Feinstein S B, Ong K, Staniloff H M, Fujibayashi Y, Zwehl W, Meerbaum S, Shah P M
Department of Medicine, University of Chicago, Illinois 60637.
Am J Physiol Imaging. 1986;1(1):12-8.
Contrast echocardiographic assessment of blood flow within the myocardium requires standardization of contrast agents and echo image analysis. Sonicated contrast solutions containing small and relatively stable microbubble ultrasound reflectors were injected into coronary arteries of five dogs, and a newly developed computer assisted densitometric analysis of myocardial echo intensity decay was examined. The sonicated solutions included sorbitol 70%, dextrose 70%, and dextrose 50%, and myocardial contrast echo data were analyzed by applying an exponential decay index (T-1/2) to the digitized time intensity curves obtained with videodensitometric techniques.

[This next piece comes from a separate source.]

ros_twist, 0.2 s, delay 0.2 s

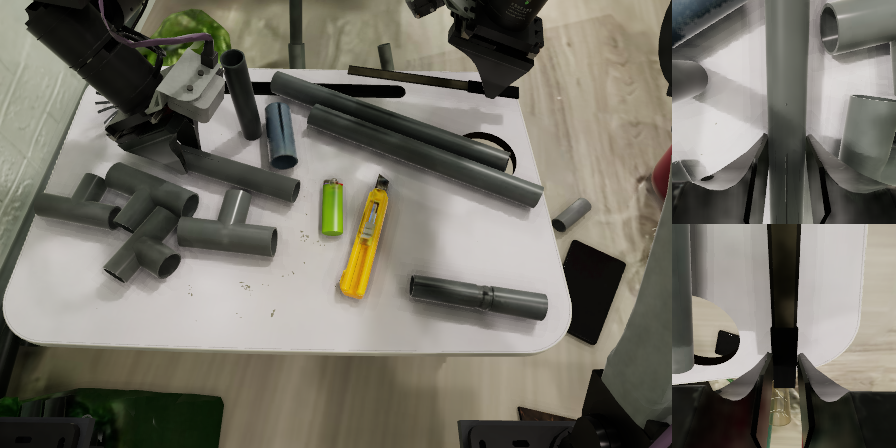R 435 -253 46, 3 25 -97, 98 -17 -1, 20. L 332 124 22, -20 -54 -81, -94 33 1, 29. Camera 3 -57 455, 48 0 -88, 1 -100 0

In 30 intracoronary injections selected for further analysis, sonicated sorbitol 70% demonstrated the most physiologic myocardial transit time with the smallest variability (6.0 +/- 2.0 seconds). Sonicated dextrose 70% and dextrose 50% solutions exhibited significantly prolonged and more variable transit times (11.4 +/- 4.0 seconds and 13.9 +/- 5.0 seconds). The results of this study suggest that appropriate echo contrast solutions with small microbubble diameters are critical to satisfactory echocardiographic assessment of myocardial blood flow, and that objective analysis of contrast two-dimensional echocardiographic images can be achieved with computer-assisted videodensity algorithms featuring standardized echo analysis of the time intensity data.